‘They did the State some service’

The Tragic Story of the Ryan Brothers of Cashel

By Pat Poland

Older readers will recall the classic black and white movie, The Fighting Sullivans. It tells of the five Sullivan brothers (of Irish descent) from Waterloo, Iowa, in the United States, who all died after their warship, the USS Juneau, was torpedoed by a Japanese submarine during the Battle of Guadalcanal in the Pacific in November 1942.

Of more recent vintage was the acclaimed 1998 movie, Saving Private Ryan, part of which was filmed at Ballinesker Beach, Curracloe, Co. Wexford. It recounts the (fictional) tale of a squad of US Army Rangers as they search for an American paratrooper, ‘Private James Francis Ryan’, lost behind enemy lines in Normandy in 1944.

He is the last surviving brother of four servicemen. The picture is loosely based on the true story of the Niland brothers who all served in the US Army during WWII.
As a direct result of these events, particularly the Sullivan family calamity, the US War Department adopted the ‘Sole Survivor Policy’. These regulations were designed to protect members of a family from the draft or from combat duty if they had already lost members in military service.

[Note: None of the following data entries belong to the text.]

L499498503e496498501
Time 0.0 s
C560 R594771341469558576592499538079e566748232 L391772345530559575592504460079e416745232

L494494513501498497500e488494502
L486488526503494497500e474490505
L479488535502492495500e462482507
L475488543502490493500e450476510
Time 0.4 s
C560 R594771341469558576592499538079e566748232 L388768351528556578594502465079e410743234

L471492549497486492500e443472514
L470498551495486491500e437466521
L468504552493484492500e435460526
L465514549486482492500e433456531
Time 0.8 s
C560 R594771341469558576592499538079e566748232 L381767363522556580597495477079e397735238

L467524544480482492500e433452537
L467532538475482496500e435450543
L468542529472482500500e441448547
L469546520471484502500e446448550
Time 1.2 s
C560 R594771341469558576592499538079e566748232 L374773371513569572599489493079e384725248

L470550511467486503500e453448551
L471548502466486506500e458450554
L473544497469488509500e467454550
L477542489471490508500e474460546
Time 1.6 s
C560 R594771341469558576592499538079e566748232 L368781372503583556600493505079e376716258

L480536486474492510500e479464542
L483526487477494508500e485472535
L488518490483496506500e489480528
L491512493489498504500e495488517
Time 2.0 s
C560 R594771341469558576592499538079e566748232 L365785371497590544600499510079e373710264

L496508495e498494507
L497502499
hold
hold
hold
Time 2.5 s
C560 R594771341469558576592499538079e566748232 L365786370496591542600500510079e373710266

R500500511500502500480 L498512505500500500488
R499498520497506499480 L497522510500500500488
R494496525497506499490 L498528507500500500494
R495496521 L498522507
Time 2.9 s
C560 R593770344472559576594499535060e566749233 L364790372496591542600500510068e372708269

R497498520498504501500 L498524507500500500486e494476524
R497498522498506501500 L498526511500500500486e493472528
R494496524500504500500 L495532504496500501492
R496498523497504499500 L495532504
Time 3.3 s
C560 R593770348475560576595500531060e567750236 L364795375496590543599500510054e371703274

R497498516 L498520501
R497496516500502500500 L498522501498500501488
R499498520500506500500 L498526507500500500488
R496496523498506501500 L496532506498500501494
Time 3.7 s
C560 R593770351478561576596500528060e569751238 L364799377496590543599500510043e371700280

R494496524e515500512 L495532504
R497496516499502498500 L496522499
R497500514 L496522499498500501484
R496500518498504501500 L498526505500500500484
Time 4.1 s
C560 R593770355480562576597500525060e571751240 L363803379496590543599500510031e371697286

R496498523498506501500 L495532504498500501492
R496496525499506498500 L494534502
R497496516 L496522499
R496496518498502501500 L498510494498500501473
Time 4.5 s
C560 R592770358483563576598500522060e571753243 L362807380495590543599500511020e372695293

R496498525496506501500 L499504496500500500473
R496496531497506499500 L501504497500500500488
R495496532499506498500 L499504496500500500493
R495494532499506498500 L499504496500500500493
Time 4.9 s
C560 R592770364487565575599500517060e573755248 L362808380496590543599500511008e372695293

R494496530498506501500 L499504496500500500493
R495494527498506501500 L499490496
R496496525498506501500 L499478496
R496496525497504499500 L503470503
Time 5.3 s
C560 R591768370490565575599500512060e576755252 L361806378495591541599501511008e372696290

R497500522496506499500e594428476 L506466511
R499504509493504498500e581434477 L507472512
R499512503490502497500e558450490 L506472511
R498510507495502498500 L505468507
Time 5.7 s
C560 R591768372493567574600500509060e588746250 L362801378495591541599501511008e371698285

Nearer to home, the poignant story of the four Shea brothers from Co. Kilkenny – John, Richard, Patrick, and Joseph – all of whom perished in the First World War, has, with the recent centenary of the end of the war book-ended, been belatedly, but deservedly, remembered on RTÉ’s Nationwide.

It goes without saying that the loss of their sons was an unspeakable personal tragedy for the Sullivan, Niland, and Shea families.

This short article considers the no-less heart-rending narrative of the three Ryan brothers (all commissioned officers in the Irish Defence Forces) of Cashel, Co. Tipperary, who, although not falling in combat, nonetheless made the ultimate sacrifice in the service of their country.

The officers who died, 2nd Lieut Michael J. Ryan (19) (Air Corps), Lieut Thomas A. Ryan (22) (Army), and Capt. William J. Ryan (36) (Air Corps) were sons of Mr and Mrs W. P. Ryan, owners of Ryan’s Central Hotel, Cashel.